So have you covered Sec 80C? Irrespective of your income bracket, the maximum deduction you can claim under this section is Rs. 1 lakh. But there are a host of options available for investment including insurance premium, PPF, NSC, ELSS, ULIPs, EPF, principal component of home loan, NABARD bonds, 5 year bank fixed deposits, full time education fees paid for up to 2 children’s education, etc. Although the investment options are several, some individuals, especially below the 35 years age group do not make full use of this section, because of carelessness.
Are you missing the other deductions available?
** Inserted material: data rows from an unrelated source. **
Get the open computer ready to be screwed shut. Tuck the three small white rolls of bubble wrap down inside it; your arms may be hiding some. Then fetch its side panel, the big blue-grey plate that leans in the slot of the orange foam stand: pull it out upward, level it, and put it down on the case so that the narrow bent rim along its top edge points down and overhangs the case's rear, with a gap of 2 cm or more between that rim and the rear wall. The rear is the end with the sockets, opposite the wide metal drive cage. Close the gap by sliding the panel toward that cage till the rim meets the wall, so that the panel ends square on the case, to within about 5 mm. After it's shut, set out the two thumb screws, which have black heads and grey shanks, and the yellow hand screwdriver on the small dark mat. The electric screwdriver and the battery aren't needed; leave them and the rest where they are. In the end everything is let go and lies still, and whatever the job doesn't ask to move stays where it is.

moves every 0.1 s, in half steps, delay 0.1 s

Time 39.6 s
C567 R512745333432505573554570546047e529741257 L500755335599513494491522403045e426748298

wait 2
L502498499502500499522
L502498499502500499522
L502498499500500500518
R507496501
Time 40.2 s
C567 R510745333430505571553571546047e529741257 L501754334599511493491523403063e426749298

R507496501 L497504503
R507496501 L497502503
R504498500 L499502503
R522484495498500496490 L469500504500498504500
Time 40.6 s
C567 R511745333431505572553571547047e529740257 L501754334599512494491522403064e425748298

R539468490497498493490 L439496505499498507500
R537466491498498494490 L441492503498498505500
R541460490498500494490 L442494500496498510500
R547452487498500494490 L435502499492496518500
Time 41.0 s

So here are few ‘commonly ignored” deductions..
- Premium paid towards medical insurance for parents can be claimed for up to Rs. 20,000 a year
- In addition to the medical premium, you can also use Sec 80 D for preventive health care tests.
- Did you know that you can claim both HRA as well as the Sec 24B home loan interest component exemption if you have a self-occupied house in different city and you have a rental house for employment purpose in another city?
- You can also set up a Hindu Undivided Family (HUF) Trust to reduce the overall tax liability of the family.
- Does your office allow “Employer’s contribution to NPS”?
- Did you make any eligible donation under Section 80 G?
Invest well before the cut off so that evidence is easily available: Usually, all employers would require you to submit the proofs by December or January to make the necessary adjustments to your salary. Therefore you must make sure your investments are completed well before this deadline. Ideally, one has to start tax planning and making the necessary investments from April itself. In the case of EPF or Home Loan, the investments automatically take place as deduction from your salary and EMI payment respectively. Pay your insurance premium well before the due date and submit your medical bills also on time. Remember when you make the tax eligible investment decision at the last moment; it’s likely that you will end up making an unsuitable investment.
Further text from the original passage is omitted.